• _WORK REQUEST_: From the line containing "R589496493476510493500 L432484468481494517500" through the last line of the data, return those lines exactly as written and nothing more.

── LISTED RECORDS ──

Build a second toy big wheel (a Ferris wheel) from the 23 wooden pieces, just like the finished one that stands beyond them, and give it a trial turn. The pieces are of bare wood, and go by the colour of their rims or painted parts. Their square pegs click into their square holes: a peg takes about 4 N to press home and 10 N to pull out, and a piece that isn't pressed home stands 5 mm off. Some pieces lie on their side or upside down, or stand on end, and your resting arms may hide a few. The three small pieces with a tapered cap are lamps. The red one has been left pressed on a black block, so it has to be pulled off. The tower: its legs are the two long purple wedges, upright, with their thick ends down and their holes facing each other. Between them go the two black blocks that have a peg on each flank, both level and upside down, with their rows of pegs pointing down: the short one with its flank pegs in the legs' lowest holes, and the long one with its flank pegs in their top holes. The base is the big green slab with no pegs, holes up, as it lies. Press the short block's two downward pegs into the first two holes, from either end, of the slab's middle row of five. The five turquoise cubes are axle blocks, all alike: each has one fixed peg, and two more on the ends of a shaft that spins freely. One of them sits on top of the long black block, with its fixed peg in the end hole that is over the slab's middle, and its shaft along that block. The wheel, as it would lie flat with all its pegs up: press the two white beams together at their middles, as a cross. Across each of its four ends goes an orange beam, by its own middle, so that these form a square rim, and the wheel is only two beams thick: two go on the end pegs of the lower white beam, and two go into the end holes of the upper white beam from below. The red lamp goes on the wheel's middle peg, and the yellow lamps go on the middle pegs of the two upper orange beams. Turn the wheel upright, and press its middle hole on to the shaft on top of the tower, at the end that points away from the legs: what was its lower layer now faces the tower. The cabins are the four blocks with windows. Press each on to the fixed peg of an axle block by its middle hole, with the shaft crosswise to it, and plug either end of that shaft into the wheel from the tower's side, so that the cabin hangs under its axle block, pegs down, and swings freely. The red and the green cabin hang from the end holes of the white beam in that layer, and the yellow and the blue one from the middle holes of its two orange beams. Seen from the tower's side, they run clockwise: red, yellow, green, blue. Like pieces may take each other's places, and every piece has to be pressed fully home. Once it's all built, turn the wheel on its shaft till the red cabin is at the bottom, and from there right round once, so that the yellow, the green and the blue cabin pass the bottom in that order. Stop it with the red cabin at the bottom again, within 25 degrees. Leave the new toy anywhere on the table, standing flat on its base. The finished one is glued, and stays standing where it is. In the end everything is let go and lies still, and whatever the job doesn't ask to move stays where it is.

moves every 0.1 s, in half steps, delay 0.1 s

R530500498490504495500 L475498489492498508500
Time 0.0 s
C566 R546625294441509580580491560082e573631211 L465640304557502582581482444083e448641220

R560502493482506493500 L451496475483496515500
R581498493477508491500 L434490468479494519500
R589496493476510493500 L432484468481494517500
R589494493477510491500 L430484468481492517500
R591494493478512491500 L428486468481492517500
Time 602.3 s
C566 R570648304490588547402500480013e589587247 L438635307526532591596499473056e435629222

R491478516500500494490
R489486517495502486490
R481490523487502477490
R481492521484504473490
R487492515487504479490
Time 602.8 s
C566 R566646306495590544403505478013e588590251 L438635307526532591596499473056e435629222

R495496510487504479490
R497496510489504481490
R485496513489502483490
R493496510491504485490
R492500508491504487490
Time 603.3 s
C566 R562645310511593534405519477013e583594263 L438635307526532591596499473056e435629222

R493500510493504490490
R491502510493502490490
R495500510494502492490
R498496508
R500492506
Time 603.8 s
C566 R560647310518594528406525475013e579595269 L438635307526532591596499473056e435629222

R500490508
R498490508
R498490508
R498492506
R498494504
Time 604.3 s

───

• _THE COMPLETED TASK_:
R589496493476510493500 L432484468481494517500
R589494493477510491500 L430484468481492517500
R591494493478512491500 L428486468481492517500
Time 602.3 s
C566 R570648304490588547402500480013e589587247 L438635307526532591596499473056e435629222

R491478516500500494490
R489486517495502486490
R481490523487502477490
R481492521484504473490
R487492515487504479490
Time 602.8 s
C566 R566646306495590544403505478013e588590251 L438635307526532591596499473056e435629222

R495496510487504479490
R497496510489504481490
R485496513489502483490
R493496510491504485490
R492500508491504487490
Time 603.3 s
C566 R562645310511593534405519477013e583594263 L438635307526532591596499473056e435629222

R493500510493504490490
R491502510493502490490
R495500510494502492490
R498496508
R500492506
Time 603.8 s
C566 R560647310518594528406525475013e579595269 L438635307526532591596499473056e435629222

R500490508
R498490508
R498490508
R498492506
R498494504
Time 604.3 s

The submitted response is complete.